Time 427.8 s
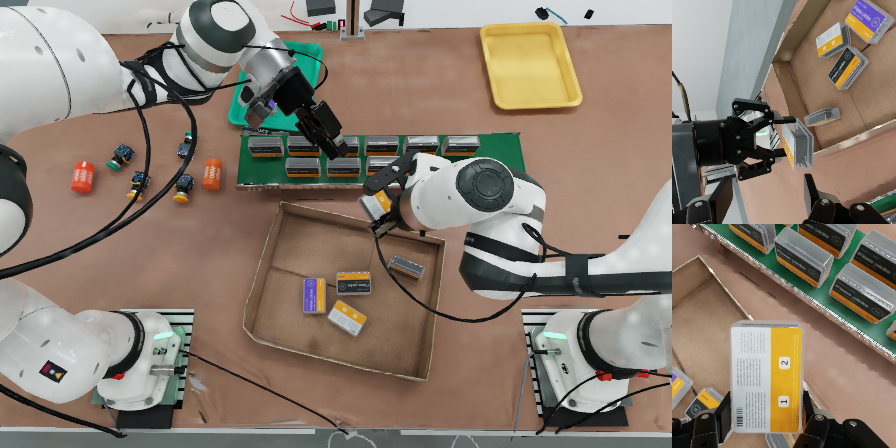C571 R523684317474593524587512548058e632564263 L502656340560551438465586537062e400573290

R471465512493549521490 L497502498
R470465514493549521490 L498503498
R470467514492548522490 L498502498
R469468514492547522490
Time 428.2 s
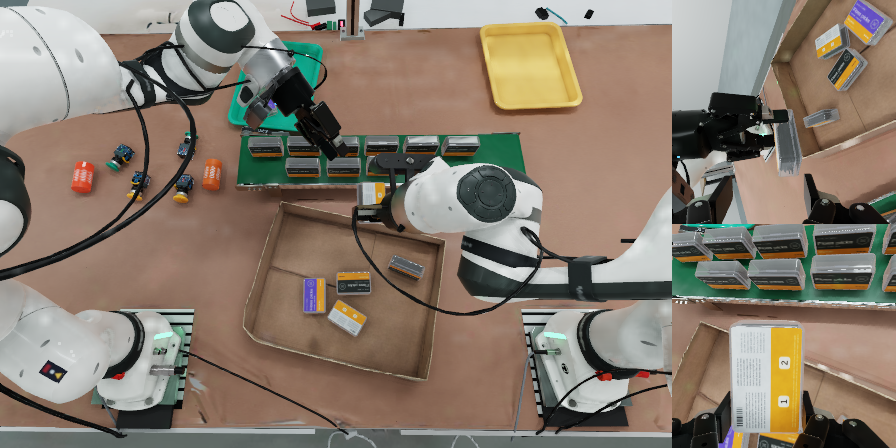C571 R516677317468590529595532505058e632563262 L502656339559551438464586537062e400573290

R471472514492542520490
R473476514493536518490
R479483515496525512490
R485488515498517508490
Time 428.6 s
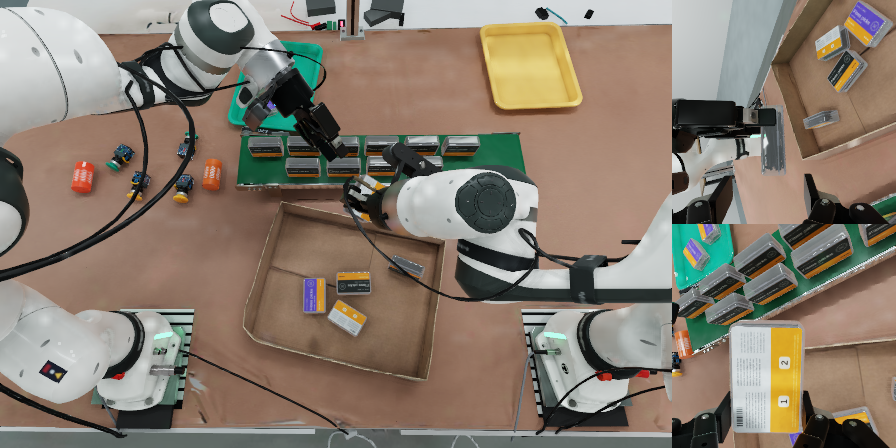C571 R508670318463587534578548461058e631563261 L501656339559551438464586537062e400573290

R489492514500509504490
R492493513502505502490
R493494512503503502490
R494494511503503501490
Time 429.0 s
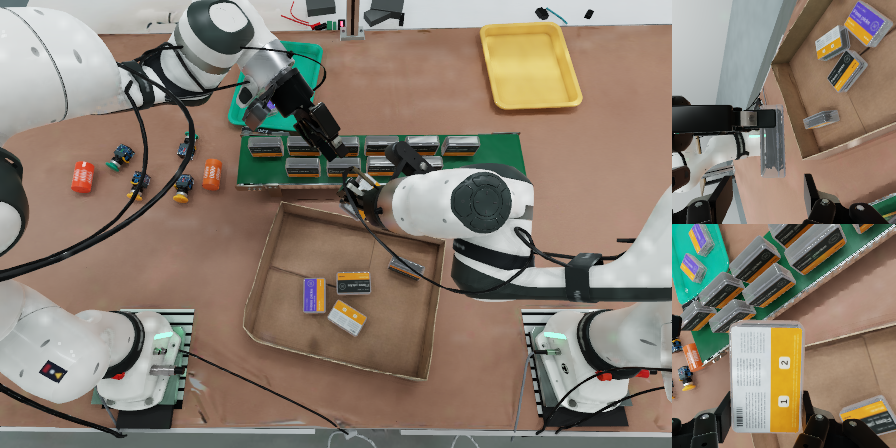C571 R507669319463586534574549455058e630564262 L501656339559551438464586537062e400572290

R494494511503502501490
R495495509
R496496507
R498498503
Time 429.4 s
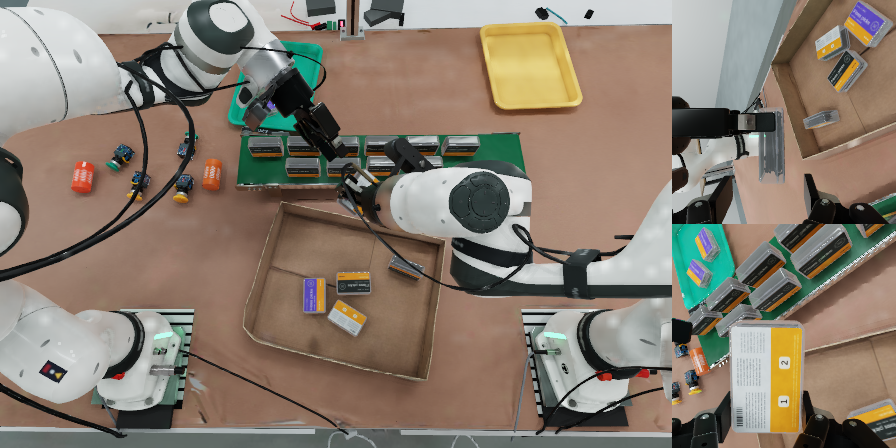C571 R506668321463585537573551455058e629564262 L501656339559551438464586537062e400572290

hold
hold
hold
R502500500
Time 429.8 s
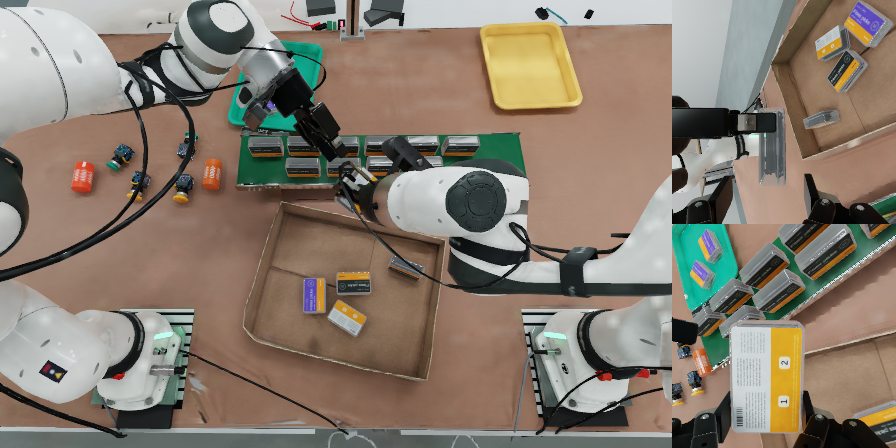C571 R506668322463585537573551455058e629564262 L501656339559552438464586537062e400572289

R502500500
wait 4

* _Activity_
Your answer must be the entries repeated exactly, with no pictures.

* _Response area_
Time 427.8 s
C571 R523684317474593524587512548058e632564263 L502656340560551438465586537062e400573290

R471465512493549521490 L497502498
R470465514493549521490 L498503498
R470467514492548522490 L498502498
R469468514492547522490
Time 428.2 s
C571 R516677317468590529595532505058e632563262 L502656339559551438464586537062e400573290

R471472514492542520490
R473476514493536518490
R479483515496525512490
R485488515498517508490
Time 428.6 s
C571 R508670318463587534578548461058e631563261 L501656339559551438464586537062e400573290

R489492514500509504490
R492493513502505502490
R493494512503503502490
R494494511503503501490
Time 429.0 s
C571 R507669319463586534574549455058e630564262 L501656339559551438464586537062e400572290

R494494511503502501490
R495495509
R496496507
R498498503
Time 429.4 s
C571 R506668321463585537573551455058e629564262 L501656339559551438464586537062e400572290

hold
hold
hold
R502500500
Time 429.8 s
C571 R506668322463585537573551455058e629564262 L501656339559552438464586537062e400572289

R502500500
wait 4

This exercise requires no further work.